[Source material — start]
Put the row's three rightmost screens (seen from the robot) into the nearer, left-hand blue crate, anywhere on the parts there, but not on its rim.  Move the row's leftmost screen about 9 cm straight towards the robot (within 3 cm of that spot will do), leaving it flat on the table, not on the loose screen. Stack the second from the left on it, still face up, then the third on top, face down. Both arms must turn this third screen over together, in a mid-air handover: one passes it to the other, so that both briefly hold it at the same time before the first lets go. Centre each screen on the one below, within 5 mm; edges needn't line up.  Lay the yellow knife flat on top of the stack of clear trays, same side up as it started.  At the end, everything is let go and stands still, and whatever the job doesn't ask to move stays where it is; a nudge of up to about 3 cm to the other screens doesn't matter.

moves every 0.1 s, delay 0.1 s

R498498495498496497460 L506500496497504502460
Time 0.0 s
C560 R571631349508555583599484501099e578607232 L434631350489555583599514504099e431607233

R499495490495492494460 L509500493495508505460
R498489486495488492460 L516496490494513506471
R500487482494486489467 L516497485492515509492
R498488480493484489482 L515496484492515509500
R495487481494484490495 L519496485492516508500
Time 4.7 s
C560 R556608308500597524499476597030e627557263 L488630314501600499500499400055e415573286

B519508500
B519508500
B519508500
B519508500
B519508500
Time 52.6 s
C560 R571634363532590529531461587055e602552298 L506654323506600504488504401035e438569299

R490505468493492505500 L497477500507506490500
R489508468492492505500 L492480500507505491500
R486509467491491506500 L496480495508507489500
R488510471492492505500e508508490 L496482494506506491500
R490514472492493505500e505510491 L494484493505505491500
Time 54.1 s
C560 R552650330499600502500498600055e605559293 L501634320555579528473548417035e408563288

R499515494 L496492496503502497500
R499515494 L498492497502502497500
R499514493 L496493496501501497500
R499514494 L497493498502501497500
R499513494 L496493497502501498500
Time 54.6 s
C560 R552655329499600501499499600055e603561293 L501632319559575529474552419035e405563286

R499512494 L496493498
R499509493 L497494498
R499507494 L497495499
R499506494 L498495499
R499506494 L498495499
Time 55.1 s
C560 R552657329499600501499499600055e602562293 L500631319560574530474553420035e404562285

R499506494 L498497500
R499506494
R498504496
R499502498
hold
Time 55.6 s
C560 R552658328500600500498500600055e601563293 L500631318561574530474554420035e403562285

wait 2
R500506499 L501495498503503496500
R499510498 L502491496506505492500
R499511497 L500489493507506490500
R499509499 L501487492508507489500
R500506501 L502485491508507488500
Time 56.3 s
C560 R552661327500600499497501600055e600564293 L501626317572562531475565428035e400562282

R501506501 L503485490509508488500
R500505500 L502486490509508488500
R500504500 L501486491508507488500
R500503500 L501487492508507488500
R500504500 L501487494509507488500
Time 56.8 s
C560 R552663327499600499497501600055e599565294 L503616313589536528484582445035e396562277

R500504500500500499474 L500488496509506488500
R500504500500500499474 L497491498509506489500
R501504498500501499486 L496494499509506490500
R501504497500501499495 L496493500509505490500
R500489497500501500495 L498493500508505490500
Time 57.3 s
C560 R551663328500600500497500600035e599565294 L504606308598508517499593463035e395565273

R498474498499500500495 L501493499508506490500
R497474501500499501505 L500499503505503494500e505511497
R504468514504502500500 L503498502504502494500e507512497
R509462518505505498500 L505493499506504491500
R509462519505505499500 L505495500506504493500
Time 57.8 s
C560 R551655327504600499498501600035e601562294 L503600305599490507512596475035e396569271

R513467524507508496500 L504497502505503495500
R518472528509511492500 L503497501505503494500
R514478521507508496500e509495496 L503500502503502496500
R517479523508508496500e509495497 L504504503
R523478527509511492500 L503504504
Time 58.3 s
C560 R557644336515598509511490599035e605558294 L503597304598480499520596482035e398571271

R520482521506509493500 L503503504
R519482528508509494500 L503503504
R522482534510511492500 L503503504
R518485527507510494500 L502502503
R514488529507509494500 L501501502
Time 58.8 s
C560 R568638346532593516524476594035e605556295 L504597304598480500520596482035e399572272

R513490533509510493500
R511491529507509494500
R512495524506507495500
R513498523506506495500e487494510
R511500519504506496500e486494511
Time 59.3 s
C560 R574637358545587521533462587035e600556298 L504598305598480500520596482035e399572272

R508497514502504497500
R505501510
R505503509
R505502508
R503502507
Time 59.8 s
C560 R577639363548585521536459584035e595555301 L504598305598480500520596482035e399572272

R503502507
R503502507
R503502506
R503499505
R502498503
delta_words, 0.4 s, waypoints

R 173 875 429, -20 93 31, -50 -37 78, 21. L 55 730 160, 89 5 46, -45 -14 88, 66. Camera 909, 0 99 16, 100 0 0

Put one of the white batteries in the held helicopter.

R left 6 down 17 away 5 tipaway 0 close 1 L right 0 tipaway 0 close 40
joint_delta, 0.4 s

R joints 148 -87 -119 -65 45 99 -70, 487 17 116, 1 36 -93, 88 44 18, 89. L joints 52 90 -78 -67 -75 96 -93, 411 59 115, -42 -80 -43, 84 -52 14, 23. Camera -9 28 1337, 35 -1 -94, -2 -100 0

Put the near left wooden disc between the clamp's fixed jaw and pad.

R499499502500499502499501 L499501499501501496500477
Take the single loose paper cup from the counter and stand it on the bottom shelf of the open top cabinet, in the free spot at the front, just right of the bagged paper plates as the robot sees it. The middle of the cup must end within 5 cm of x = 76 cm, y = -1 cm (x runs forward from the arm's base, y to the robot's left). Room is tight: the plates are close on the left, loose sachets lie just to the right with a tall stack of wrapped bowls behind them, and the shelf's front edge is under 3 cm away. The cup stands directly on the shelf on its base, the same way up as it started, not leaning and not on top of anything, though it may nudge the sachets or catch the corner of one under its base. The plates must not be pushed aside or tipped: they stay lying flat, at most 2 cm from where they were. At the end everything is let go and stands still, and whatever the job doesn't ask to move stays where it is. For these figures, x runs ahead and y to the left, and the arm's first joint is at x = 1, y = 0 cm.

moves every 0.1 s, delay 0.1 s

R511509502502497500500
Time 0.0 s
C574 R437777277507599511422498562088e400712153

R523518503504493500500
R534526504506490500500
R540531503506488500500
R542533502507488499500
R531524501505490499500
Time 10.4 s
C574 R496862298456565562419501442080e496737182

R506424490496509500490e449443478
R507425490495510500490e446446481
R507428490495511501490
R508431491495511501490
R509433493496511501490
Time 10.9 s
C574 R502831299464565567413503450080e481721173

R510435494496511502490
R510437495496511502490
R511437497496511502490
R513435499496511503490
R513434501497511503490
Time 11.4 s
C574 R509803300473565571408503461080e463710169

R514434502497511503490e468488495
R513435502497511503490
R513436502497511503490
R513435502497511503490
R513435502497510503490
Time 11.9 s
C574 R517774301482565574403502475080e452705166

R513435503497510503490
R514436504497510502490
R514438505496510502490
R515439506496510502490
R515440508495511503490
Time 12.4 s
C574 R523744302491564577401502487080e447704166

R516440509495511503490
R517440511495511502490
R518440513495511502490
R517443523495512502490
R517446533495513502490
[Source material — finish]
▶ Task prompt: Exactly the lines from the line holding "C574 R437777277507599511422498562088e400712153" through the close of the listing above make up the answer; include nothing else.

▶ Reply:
C574 R437777277507599511422498562088e400712153

R523518503504493500500
R534526504506490500500
R540531503506488500500
R542533502507488499500
R531524501505490499500
Time 10.4 s
C574 R496862298456565562419501442080e496737182

R506424490496509500490e449443478
R507425490495510500490e446446481
R507428490495511501490
R508431491495511501490
R509433493496511501490
Time 10.9 s
C574 R502831299464565567413503450080e481721173

R510435494496511502490
R510437495496511502490
R511437497496511502490
R513435499496511503490
R513434501497511503490
Time 11.4 s
C574 R509803300473565571408503461080e463710169

R514434502497511503490e468488495
R513435502497511503490
R513436502497511503490
R513435502497511503490
R513435502497510503490
Time 11.9 s
C574 R517774301482565574403502475080e452705166

R513435503497510503490
R514436504497510502490
R514438505496510502490
R515439506496510502490
R515440508495511503490
Time 12.4 s
C574 R523744302491564577401502487080e447704166

R516440509495511503490
R517440511495511502490
R518440513495511502490
R517443523495512502490
R517446533495513502490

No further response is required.